Jornalismo da TV Globo desaba no Nepal
O jornalismo da TV Globo, representado em primeiro lugar pelo seu maior símbolo, o Jornal Nacional, protagonizou nesta segunda-feira (27) um contundente exemplo de tudo o que não se deve fazer em uma cobertura jornalística.

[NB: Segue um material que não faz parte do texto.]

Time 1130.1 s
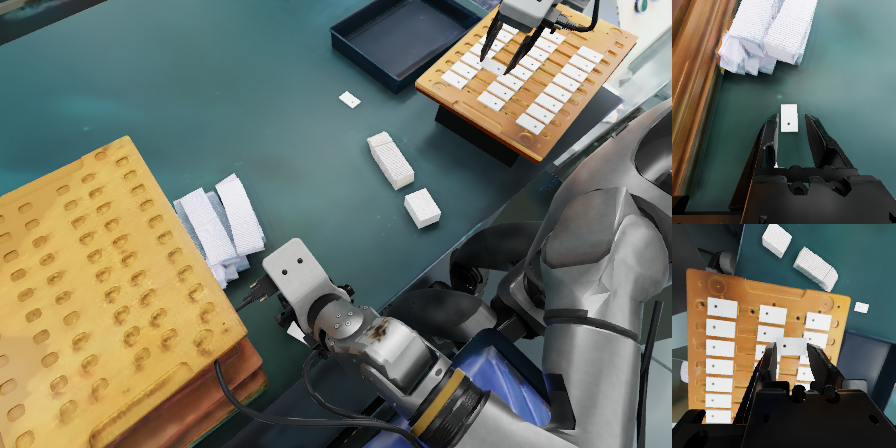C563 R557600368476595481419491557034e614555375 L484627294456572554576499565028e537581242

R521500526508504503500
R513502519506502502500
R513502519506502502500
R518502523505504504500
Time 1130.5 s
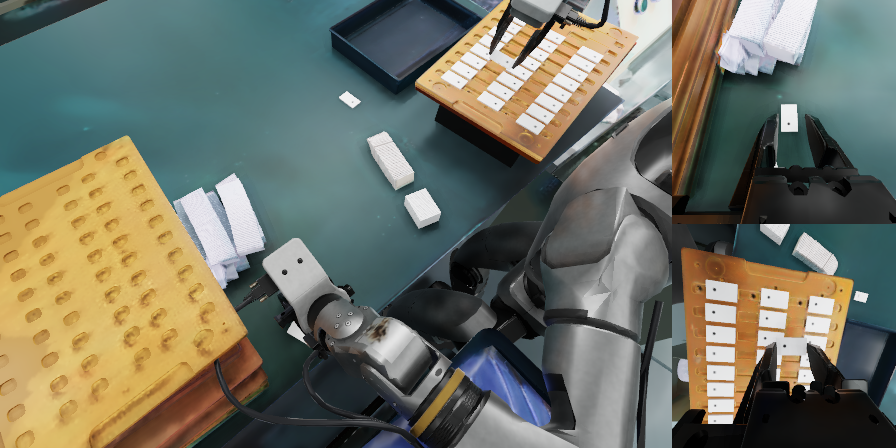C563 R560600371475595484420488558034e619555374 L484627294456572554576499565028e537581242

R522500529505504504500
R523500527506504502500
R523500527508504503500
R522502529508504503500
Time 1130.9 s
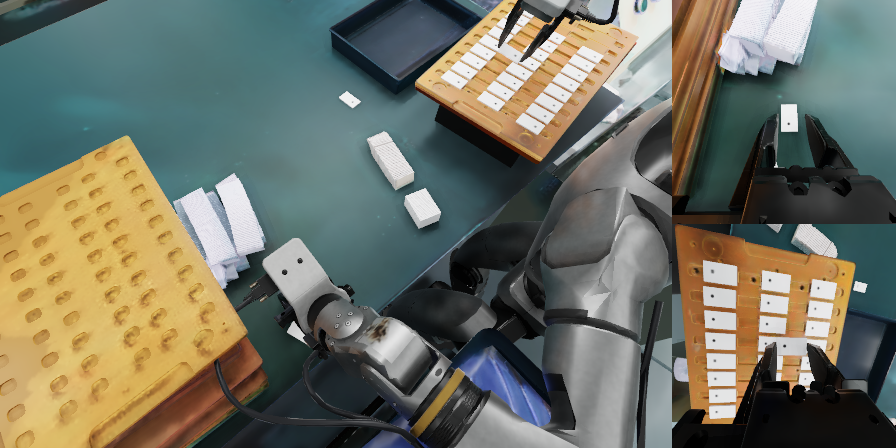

Publicado 28/04/2015 20:05
Katmandu, capital do Nepal, está em ruínas. Desde o terremoto do último sábado (25), que foi seguido por uma série de cem réplicas sísmicas, mais de 4 mil pessoas morreram e ainda não se calculou de forma confiável o número de feridos e desabrigados. A TV Globo, por coincidência, estava com oito profissionais (repórteres, editores, cinegrafista, produtores executivos) do programa Planeta Extremo, no centro da tragédia. Nesta segunda-feira (27), foi anunciada a entrada ao vivo no Jornal Nacional desta equipe, direto de Katmandu. Sem sair do pátio do hotel em que estavam hospedados, sem uma imagem externa, sem nenhum nepalês entrevistado, os repórteres Carol Barcellos e Clayton Conservani se auto entrevistaram e foram entrevistados durante alguns minutos por William Bonner e Renata Vasconcellos.
Tudo, menos jornalismo
Vale a pena assistir a esta aula de como não se deve fazer jornalismo. Bonner adota um tom paternalista ao se dirigir à dupla: "A gente sabe o que vocês estão passando”. Bonner também destaca que no dia anterior notou a “voz abalada do Clayton” que, prevenido, comprou 100 garrafas de água, apesar de no hotel em que está hospedada a equipe a água não ter faltado pois o repórter relata que, mesmo com o temor de novos abalos, tinha subido ao quarto naquela noite para dormir e tomar banho. Renata Vasconcelos faz uma pergunta absolutamente imprescindível: “Como vocês estão lidando com o medo de novos tremores”? Não estamos cobrando aqui um ilusório distanciamento do jornalista em relação aos fatos. O jornalista não deixa de direta ou indiretamente, afetar e ser afetado pelos fatos. O problema é quando o fato é relegado a um segundo plano e o jornalista assume a cena principal. Aí é álbum de família. É registro de excursão de amigos. Pode ser tudo, menos jornalismo.
Exemplo oposto
Nossa crítica, é bom ressaltar, não é direcionada diretamente à equipe – que, no entanto, não está totalmente isenta dela – mas principalmente à linha editorial do jornalismo da família Marinho, cada vez mais autorreferente e baluartista. Vamos a um exemplo oposto. Vejam esta famosa foto ao lado. Retrata, como se sabe, crianças vietnamitas fugindo em 1972 de um ataque de Napalm das tropas americanas durante a Guerra do Vietnã. Ao centro, a garota Kim Phuc corre nua, pois suas roupas pegaram fogo. Ela foi salva pelo autor da foto, Nick Ut que, segundo testemunhou anos depois a sobrevivente, a levou junto com outras crianças para um hospital e “assim que ele nos deixou lá, foi para uma sala escura revelar as fotos”. Neste caso o repórter registrou o fato, não adotou uma postura de distanciamento desumano e cumpriu seu dever profissional sem assumir a cena principal. Deixo ao leitor a tarefa de imaginar o que faria uma equipe da Globo nas mesmas circunstâncias.